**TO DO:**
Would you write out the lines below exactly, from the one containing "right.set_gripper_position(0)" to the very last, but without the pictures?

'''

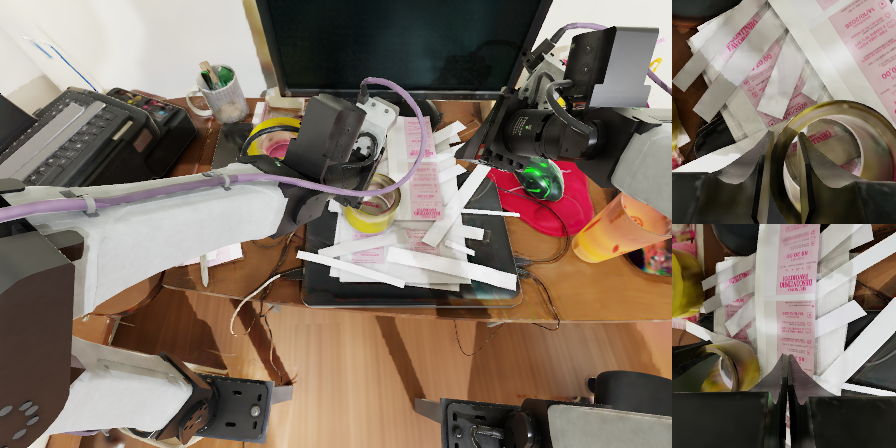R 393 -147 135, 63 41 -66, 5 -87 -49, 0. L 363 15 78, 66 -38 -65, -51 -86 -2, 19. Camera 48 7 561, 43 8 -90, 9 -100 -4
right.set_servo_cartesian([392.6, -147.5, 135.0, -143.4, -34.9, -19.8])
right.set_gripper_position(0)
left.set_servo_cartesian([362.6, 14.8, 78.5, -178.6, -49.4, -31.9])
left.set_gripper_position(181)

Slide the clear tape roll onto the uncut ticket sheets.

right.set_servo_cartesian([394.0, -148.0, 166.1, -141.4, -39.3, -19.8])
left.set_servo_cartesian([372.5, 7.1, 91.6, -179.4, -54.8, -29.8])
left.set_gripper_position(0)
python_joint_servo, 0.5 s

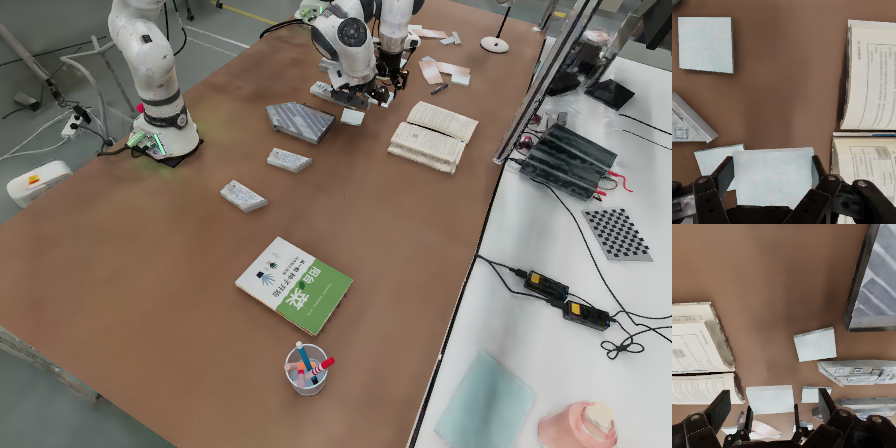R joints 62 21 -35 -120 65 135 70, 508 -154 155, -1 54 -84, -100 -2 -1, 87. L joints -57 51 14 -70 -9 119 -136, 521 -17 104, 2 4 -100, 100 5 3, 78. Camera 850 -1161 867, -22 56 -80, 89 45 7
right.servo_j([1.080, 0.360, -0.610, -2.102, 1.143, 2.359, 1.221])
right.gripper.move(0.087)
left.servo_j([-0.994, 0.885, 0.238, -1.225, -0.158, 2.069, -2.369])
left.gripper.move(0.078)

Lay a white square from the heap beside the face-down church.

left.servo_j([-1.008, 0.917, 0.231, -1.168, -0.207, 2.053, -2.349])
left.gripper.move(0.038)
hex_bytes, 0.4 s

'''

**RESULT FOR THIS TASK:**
right.set_gripper_position(0)
left.set_servo_cartesian([362.6, 14.8, 78.5, -178.6, -49.4, -31.9])
left.set_gripper_position(181)

Slide the clear tape roll onto the uncut ticket sheets.

right.set_servo_cartesian([394.0, -148.0, 166.1, -141.4, -39.3, -19.8])
left.set_servo_cartesian([372.5, 7.1, 91.6, -179.4, -54.8, -29.8])
left.set_gripper_position(0)
python_joint_servo, 0.5 s

R joints 62 21 -35 -120 65 135 70, 508 -154 155, -1 54 -84, -100 -2 -1, 87. L joints -57 51 14 -70 -9 119 -136, 521 -17 104, 2 4 -100, 100 5 3, 78. Camera 850 -1161 867, -22 56 -80, 89 45 7
right.servo_j([1.080, 0.360, -0.610, -2.102, 1.143, 2.359, 1.221])
right.gripper.move(0.087)
left.servo_j([-0.994, 0.885, 0.238, -1.225, -0.158, 2.069, -2.369])
left.gripper.move(0.078)

Lay a white square from the heap beside the face-down church.

left.servo_j([-1.008, 0.917, 0.231, -1.168, -0.207, 2.053, -2.349])
left.gripper.move(0.038)
hex_bytes, 0.4 s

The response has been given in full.